The kid sighed, fluttering his long lashes. "No, love, no! You're wrong again. I am on D'ward's side, believe me! I always was. I had him in my power years ago and I let him go. Didn't you know that? I set you to spy on him, but just out of curiosity. I never tried to stop him, did I?"
Dosh moaned, unable to speak. His mind was whirling like a moth as it tried to find some way out of this. His efforts to pray were being choked off by all those ghastly memories bubbling up in his mind. D'ward had told him many times that the Youth was crazy. He'd said so to Visek, and they hadn't denied it.
"So you see," Tion said, "I really do want to see that horrible Zath dead, and this is the only way to do it. D'ward himself still isn't strong enough. He has to do one of two things. Either he lets the Thargians kill the Free, or he gets help from me and the others—all of us, the Five he has been slandering so nastily. I'd gladly help him, truly I would, but I won't dare to, because I know that the others won't. It would take all of us, all Five together and all our flunkies as well. And that won't ever happen, because none of us trusts the others enough. Somebody would be sure to break faith and help Zath, and then Zath will win."

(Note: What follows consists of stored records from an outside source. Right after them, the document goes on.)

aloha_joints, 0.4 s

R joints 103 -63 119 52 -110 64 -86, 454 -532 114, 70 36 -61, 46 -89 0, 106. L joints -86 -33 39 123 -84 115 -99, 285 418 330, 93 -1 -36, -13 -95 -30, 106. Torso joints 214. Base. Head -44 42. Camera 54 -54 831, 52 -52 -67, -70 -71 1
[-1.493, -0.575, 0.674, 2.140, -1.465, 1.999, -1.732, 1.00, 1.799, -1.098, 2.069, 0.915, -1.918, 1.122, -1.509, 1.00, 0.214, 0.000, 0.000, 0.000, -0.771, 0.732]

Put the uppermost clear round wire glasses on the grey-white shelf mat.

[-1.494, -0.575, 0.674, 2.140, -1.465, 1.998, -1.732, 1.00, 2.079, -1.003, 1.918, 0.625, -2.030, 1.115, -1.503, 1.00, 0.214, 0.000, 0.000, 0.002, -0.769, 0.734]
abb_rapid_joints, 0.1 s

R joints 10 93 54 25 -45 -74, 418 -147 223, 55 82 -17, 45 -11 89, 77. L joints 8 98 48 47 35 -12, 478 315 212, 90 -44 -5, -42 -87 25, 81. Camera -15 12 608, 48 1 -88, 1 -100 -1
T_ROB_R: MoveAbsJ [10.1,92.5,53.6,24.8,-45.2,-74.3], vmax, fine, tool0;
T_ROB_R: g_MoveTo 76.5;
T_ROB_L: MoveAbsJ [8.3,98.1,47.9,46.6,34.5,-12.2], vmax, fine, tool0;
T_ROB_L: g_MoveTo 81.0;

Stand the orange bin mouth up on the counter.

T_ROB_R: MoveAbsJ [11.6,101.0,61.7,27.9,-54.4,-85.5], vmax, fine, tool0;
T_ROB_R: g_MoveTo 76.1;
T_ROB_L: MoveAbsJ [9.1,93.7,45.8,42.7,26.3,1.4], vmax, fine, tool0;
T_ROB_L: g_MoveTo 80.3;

He reached up a hand to stroke Dosh's cheek. Dosh jerked his head away and banged it on a branch hard enough to make stars fly in front of his eyes.

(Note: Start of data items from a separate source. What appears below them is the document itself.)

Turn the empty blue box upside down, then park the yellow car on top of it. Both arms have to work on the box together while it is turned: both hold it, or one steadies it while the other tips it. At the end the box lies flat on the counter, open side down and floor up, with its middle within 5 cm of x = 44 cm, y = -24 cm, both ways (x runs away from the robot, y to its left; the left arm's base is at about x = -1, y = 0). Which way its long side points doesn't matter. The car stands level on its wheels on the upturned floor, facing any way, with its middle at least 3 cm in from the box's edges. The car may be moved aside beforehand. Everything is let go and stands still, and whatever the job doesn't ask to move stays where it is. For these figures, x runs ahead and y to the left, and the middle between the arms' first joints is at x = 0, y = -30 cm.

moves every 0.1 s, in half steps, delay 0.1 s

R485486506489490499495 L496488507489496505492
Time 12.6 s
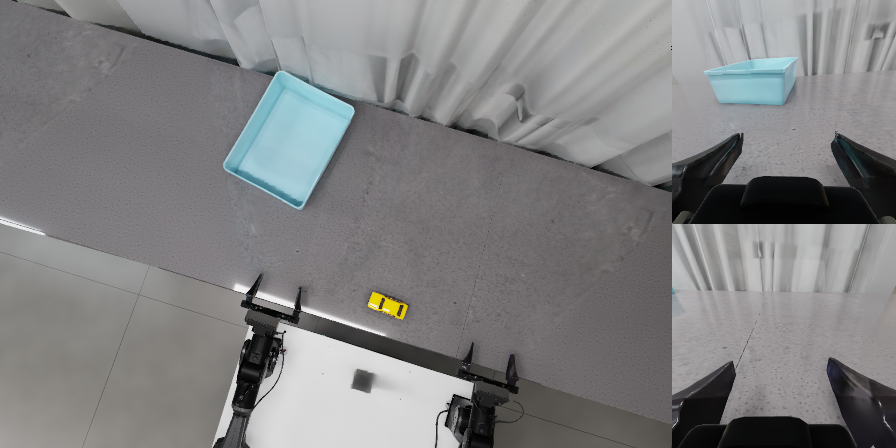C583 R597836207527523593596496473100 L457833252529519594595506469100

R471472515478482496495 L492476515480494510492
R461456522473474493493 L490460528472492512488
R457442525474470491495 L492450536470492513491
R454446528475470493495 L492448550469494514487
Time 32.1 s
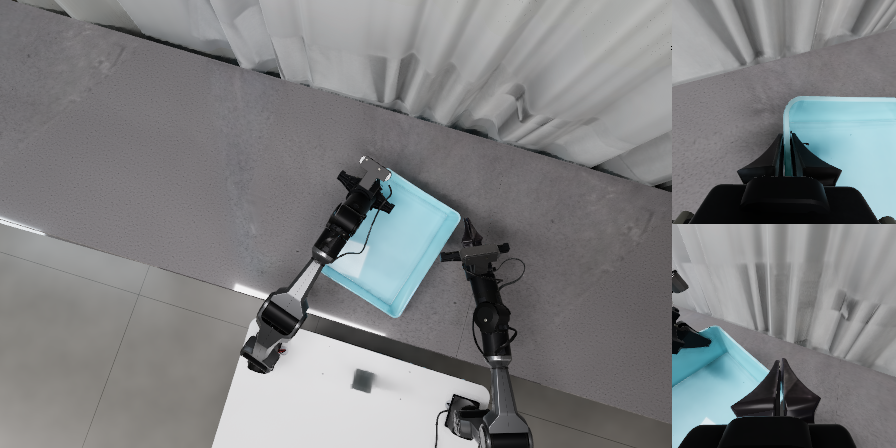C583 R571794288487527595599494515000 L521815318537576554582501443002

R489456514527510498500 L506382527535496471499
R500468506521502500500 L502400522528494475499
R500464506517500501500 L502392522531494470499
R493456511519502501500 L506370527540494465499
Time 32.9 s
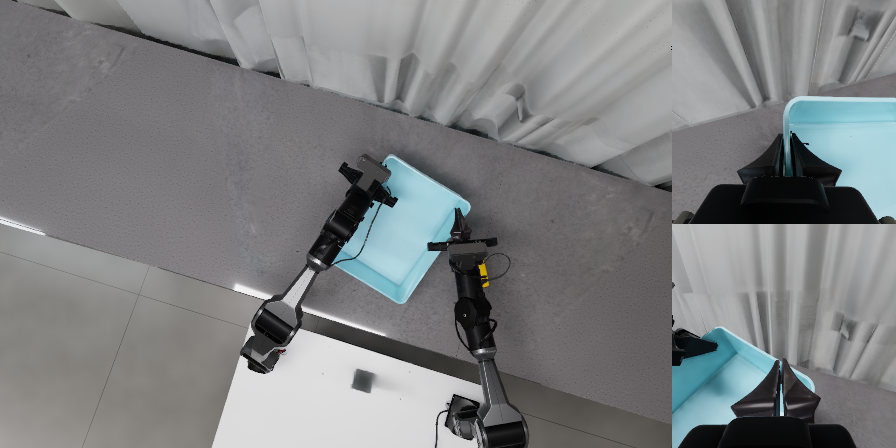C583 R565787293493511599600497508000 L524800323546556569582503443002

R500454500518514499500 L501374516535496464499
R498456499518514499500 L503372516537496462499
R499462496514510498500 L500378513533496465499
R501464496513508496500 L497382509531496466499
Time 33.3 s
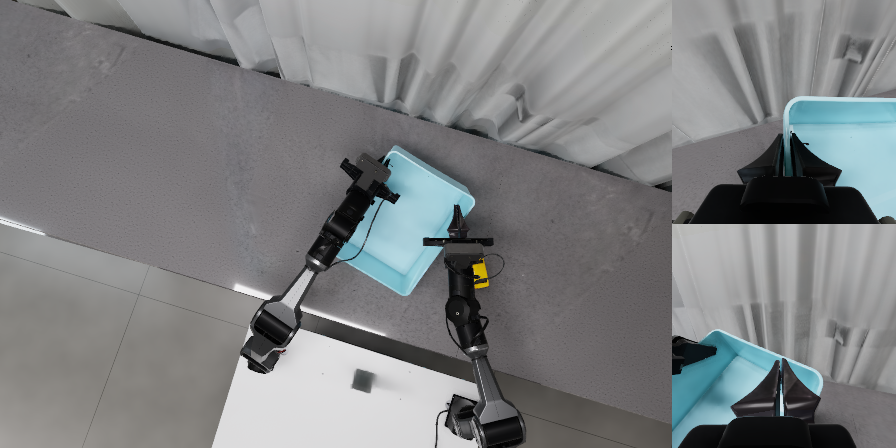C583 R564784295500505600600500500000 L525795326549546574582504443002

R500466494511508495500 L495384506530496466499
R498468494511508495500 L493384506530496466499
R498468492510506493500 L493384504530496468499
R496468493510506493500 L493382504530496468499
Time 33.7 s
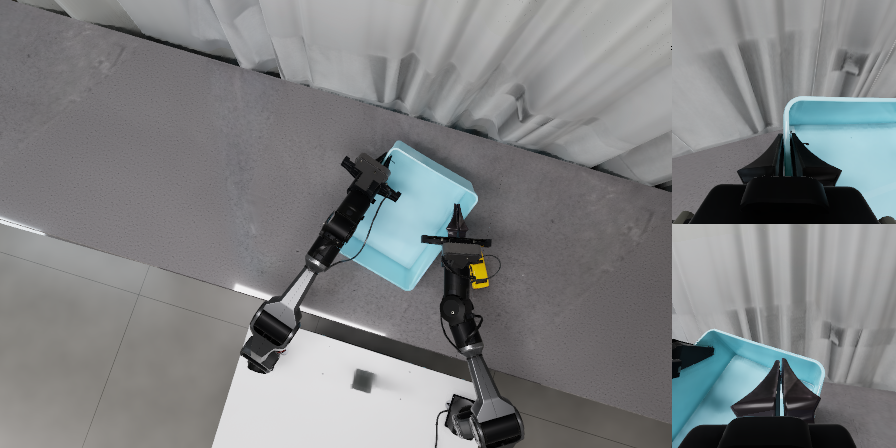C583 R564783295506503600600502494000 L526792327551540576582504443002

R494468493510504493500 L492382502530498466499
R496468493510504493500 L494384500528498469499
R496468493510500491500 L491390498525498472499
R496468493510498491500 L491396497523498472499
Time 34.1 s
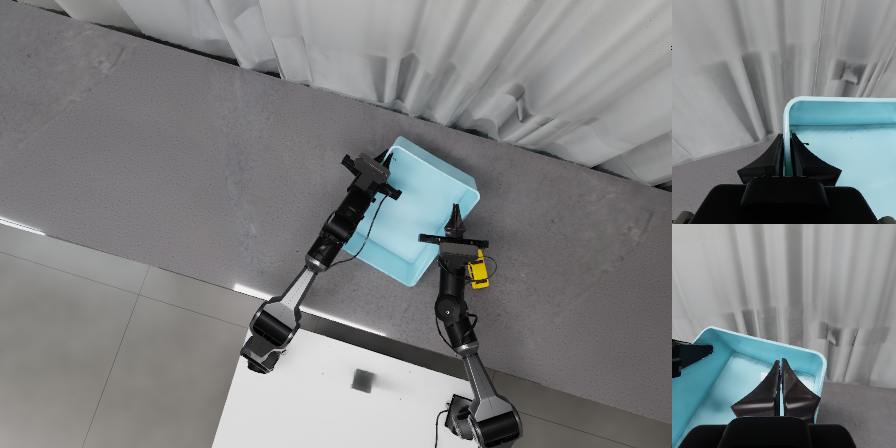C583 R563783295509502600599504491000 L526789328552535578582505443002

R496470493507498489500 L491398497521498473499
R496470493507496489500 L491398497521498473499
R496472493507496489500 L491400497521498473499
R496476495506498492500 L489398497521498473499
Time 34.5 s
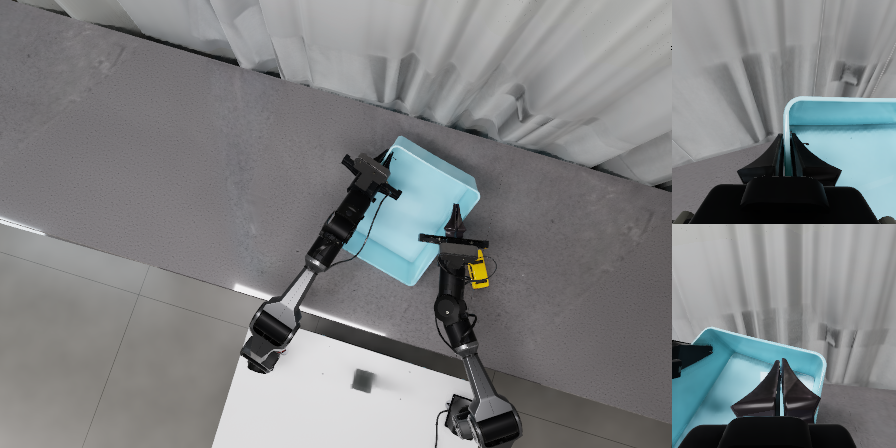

The boy tweaked Dosh's beard playfully. "You can guess what Zath will do then! It's called the Great Game, lover. The secret is to always choose the winning side, and D'ward isn't the winning side."
"You're lying!"
"No, Dosh, dear, I'm not. So I'm not going to let you deliver that message. We're going to let the Thargians think he meant what he said the first time. The silly boy changed his mind, but they're not going to hear that. You won't understand, but this way D'ward may just have a chance without our help. Zath will outsmart himself, and that will be a very elegant solution."

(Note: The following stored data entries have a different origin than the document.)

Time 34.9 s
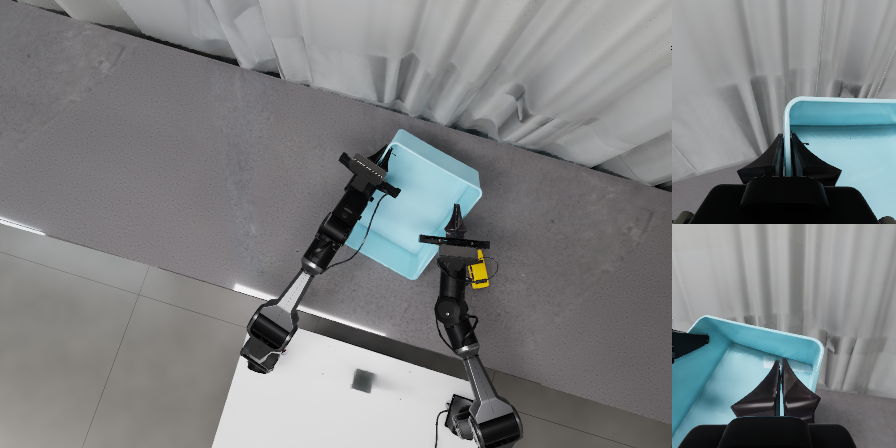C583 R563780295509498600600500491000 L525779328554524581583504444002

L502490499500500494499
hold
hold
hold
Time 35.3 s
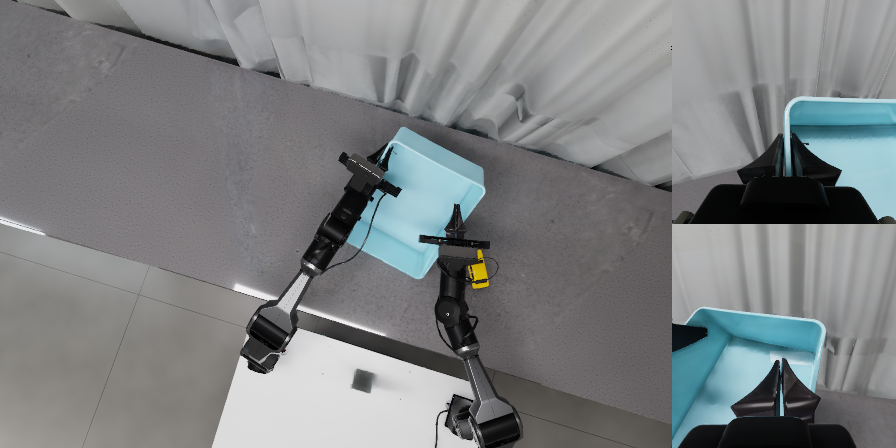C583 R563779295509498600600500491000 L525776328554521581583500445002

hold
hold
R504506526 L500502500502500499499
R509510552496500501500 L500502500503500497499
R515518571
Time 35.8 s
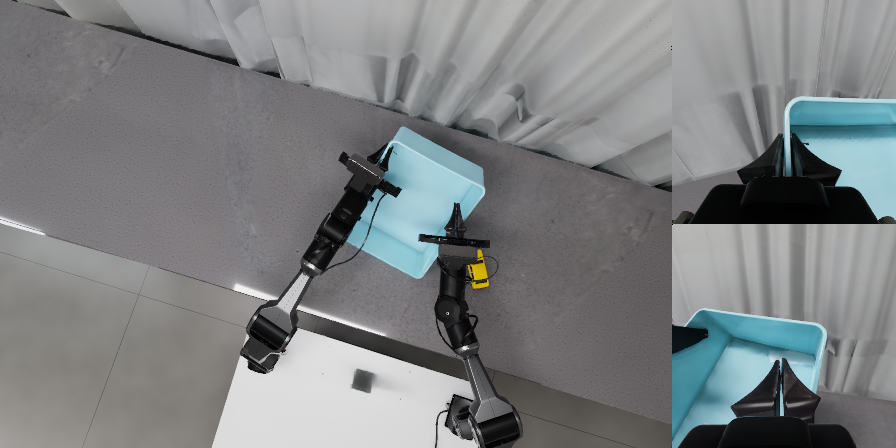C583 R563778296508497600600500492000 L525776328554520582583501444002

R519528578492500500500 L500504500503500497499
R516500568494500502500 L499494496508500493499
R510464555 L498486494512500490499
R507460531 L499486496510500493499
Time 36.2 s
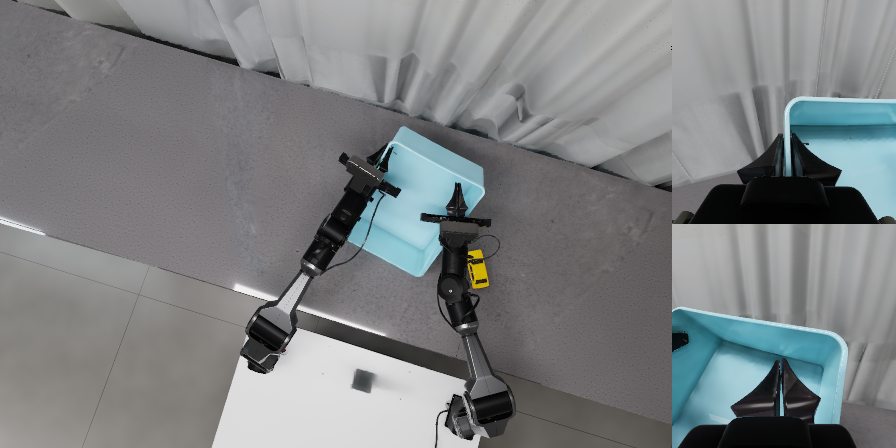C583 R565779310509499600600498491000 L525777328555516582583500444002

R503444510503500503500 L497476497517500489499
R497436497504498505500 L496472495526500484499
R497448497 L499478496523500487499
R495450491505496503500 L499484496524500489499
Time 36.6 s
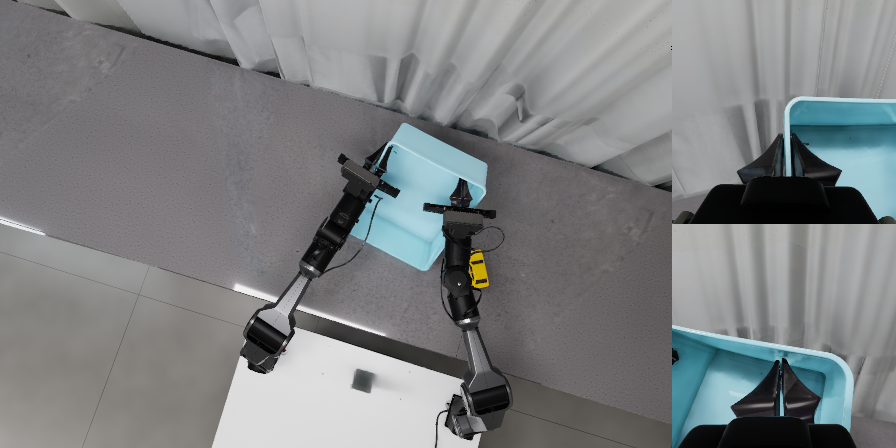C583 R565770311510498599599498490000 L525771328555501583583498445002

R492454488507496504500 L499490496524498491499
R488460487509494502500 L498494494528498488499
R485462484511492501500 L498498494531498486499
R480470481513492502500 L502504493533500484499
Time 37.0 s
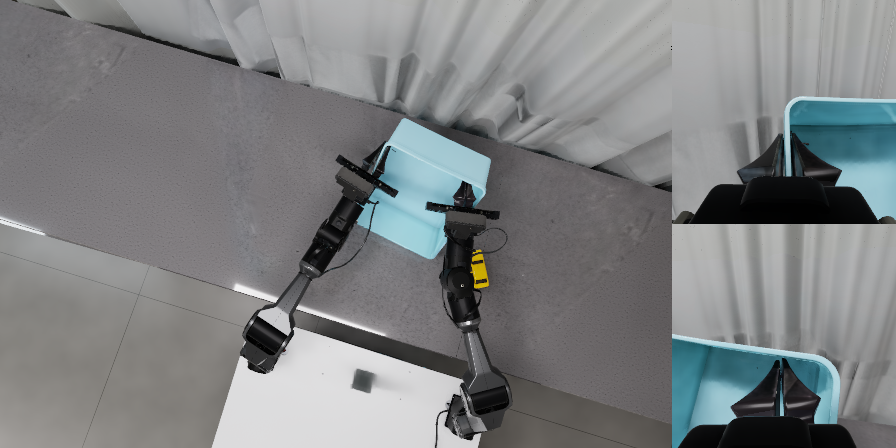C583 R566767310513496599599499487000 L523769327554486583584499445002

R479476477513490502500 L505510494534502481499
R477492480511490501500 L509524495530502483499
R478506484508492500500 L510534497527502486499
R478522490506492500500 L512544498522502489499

Dosh tried to lunge past. The kid caught him with one hand and held him like a steel bracket, so his feet shot out from under him and he thought his arm had been jerked from its socket. Tion supported the weight without even tensing his slender muscles. Dosh regained his footing and swung a punch at the beautiful face. He howled as his fist cracked into something as hard as a stone wall. Tion apparently felt nothing at all.
"Oh you do want to play rough games?" He glanced up at the sky and frowned. The light was fading fast as a stain of black spread over Trumb's great disk. Stars were returning.
"Well!" the sorcerer muttered. "Now that's interesting!"
Dosh squirmed, trying to pry the slender fingers loose and failing utterly. Tion ignored him, apparently staring at the eclipse.
"Very interesting! That changes things." The sorcerer chuckled. "All right, Dosh. You go and deliver your message. Stop the massacre if you can."
With that he vanished, fading away even faster than the green moon.